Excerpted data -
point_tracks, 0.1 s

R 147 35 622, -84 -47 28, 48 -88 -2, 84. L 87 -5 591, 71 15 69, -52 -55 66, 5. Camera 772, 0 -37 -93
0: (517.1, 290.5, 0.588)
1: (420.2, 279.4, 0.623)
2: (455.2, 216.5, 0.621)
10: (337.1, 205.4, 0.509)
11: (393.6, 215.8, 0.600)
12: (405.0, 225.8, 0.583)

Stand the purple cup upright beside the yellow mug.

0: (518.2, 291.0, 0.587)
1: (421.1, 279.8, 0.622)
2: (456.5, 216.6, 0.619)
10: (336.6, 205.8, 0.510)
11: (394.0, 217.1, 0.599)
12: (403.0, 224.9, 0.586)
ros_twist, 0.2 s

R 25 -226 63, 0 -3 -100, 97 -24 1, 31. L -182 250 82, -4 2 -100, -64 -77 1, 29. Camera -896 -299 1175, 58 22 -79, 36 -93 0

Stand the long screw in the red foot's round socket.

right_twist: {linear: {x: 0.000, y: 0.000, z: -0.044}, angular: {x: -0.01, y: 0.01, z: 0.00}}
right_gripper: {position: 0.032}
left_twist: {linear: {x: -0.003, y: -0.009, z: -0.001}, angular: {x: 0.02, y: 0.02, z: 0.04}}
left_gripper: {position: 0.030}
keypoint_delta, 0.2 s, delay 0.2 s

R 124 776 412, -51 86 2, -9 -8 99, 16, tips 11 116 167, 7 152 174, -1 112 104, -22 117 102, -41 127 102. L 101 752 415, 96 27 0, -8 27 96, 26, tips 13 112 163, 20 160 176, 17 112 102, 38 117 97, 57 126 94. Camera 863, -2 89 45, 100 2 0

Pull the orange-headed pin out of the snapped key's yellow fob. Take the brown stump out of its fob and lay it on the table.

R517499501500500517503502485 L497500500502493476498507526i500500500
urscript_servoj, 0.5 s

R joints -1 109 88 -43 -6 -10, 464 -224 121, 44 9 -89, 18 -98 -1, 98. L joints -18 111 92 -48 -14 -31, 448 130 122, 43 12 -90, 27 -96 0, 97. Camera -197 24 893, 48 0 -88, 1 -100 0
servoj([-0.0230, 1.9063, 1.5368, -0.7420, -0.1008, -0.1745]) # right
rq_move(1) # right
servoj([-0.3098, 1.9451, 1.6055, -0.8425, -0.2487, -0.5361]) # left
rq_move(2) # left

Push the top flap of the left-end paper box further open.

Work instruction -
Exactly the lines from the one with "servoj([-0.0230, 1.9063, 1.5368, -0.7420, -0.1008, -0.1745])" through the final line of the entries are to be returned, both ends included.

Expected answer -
servoj([-0.0230, 1.9063, 1.5368, -0.7420, -0.1008, -0.1745]) # right
rq_move(1) # right
servoj([-0.3098, 1.9451, 1.6055, -0.8425, -0.2487, -0.5361]) # left
rq_move(2) # left

Push the top flap of the left-end paper box further open.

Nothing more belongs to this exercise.